As a paranoid security person, I always get a bit concerned when operators rush to a new technology to solve their problems (in this case network load). Converged technologies bring completely new threat scenarios which can re-enable old attacks with new vectors for achieving them. From a security point of view – there are some pretty obvious initial questions that spring to mind:
- What if you’re connected to a rogue router? Is any of my data going to be compromised?
- Is a man-in-the-middle (MITM) attack possible on the access point?
- Can fraud take place?
I searched around and found an interesting whitepaper from Motorola, produced back in 2006 which describes some high level threat scenarios: UMA Security – Beyond Technology . I also found Martin Eriksson’s thesis Security in Unlicensed Mobile Access . This states that the IMSI (International Mobile Subscriber Identity) is not secured well enough, leading to exposure of the subscriber who is attached to the router and therefore their physical location. Note that the thesis was written in 2005 and very much plays this issue down – in 2011 most readers would take a different view on this privacy breach. Issues with authentication and the potential for a MITM attack via the router allowing (fraudulent) free calls for other users of the access point all also seem to be areas of concern as the router would be open to data sniffing (particularly if it is a rogue access point in the first place). The problem here lies in the fact that the user is connecting to a less-trusted component than the normal mobile network, leaving them open to all sorts of potential attacks and manipulation.

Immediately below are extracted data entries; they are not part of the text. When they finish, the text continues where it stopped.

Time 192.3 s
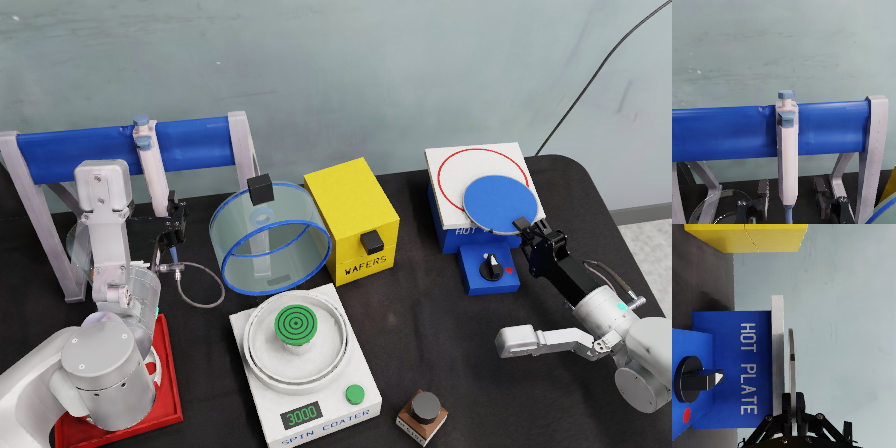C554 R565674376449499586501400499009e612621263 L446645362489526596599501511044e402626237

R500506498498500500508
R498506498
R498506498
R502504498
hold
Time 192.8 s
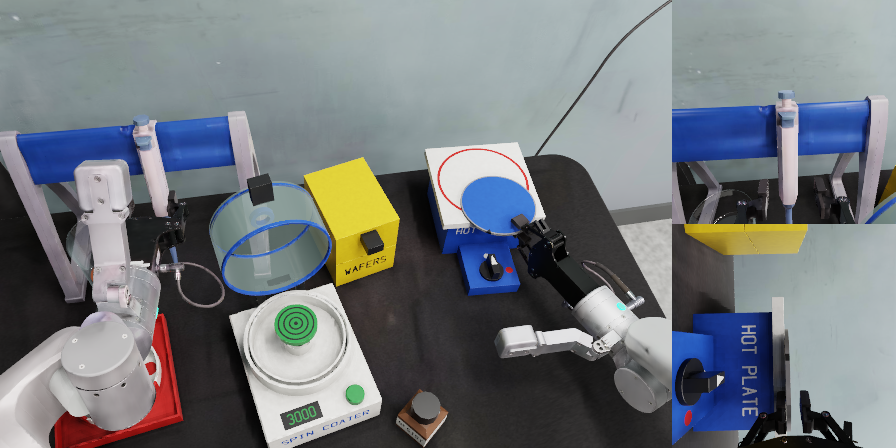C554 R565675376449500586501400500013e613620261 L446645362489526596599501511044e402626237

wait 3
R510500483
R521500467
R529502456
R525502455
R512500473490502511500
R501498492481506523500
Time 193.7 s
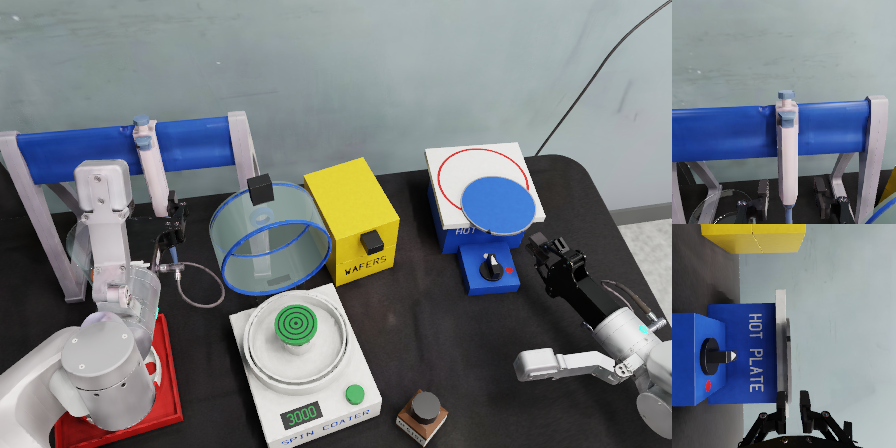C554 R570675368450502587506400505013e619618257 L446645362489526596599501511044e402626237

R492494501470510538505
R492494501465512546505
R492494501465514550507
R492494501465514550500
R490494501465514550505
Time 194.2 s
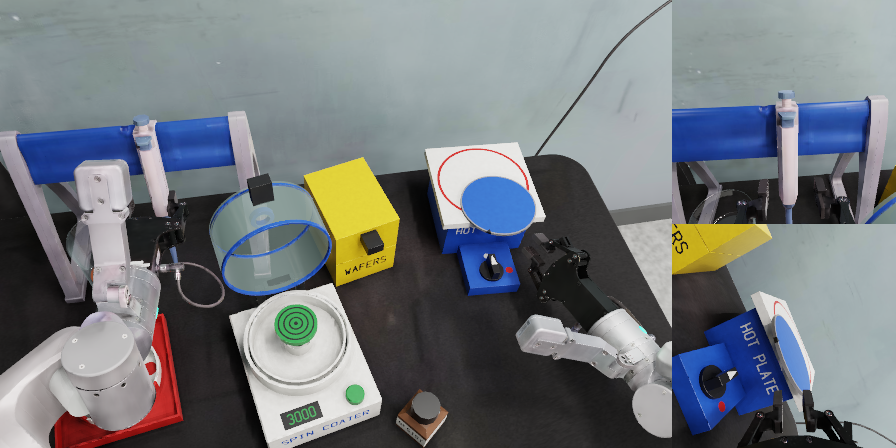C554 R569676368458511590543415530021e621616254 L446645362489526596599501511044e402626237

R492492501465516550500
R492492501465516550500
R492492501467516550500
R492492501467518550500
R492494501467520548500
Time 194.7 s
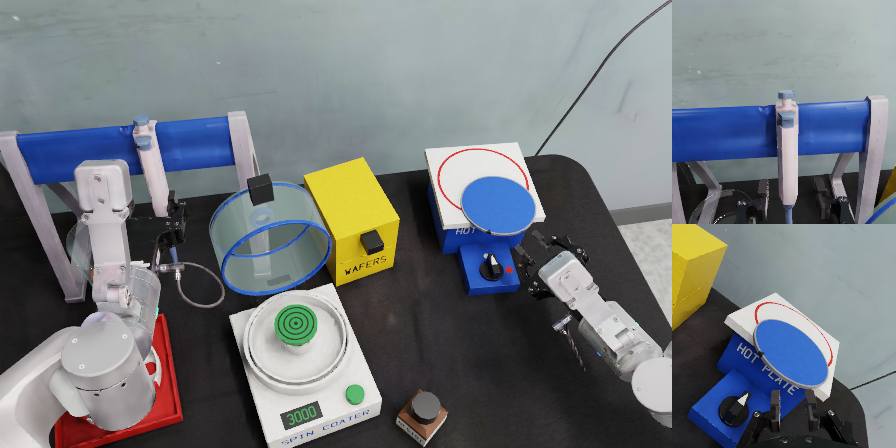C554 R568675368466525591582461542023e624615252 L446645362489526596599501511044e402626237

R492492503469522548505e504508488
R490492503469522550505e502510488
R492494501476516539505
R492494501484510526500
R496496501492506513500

Putting expensive hardware security into routers is not something I’ve seen and is difficult to protect – the problems with mobile device security often stem from the fact that you’re putting the device in the hands of your attacker to tamper and play with. There is already a healthy community for router hacking and modification around too such as DD-WRT .

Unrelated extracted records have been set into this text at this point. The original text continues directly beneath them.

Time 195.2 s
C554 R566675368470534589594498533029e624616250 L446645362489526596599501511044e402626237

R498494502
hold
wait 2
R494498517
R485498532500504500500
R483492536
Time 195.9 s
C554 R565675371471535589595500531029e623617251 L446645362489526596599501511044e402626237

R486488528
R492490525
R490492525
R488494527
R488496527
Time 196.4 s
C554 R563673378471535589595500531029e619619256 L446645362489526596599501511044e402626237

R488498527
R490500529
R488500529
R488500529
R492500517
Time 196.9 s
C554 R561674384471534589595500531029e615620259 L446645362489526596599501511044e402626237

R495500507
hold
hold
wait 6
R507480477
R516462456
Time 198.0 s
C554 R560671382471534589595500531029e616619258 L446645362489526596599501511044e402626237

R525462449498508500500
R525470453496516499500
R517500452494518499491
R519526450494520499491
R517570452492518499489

UMA applications on phones need to use shared secrets which are stored on the UICC. It would be interesting to analyse how well protected this data is on the device and whether it would be possible to snatch that data or even whether other attacks could be created on the UICC.
Although some of the issues here may have been addressed by the mobile industry, it seems that UMA could be a bit of a risk for users. (I’d welcome any comments or updates by the way from those in the know). The technology is probably safe at the moment as it is in its infancy and hasn’t crossed the radar of most of the hacking community. However, I for one, will be steering clear for now.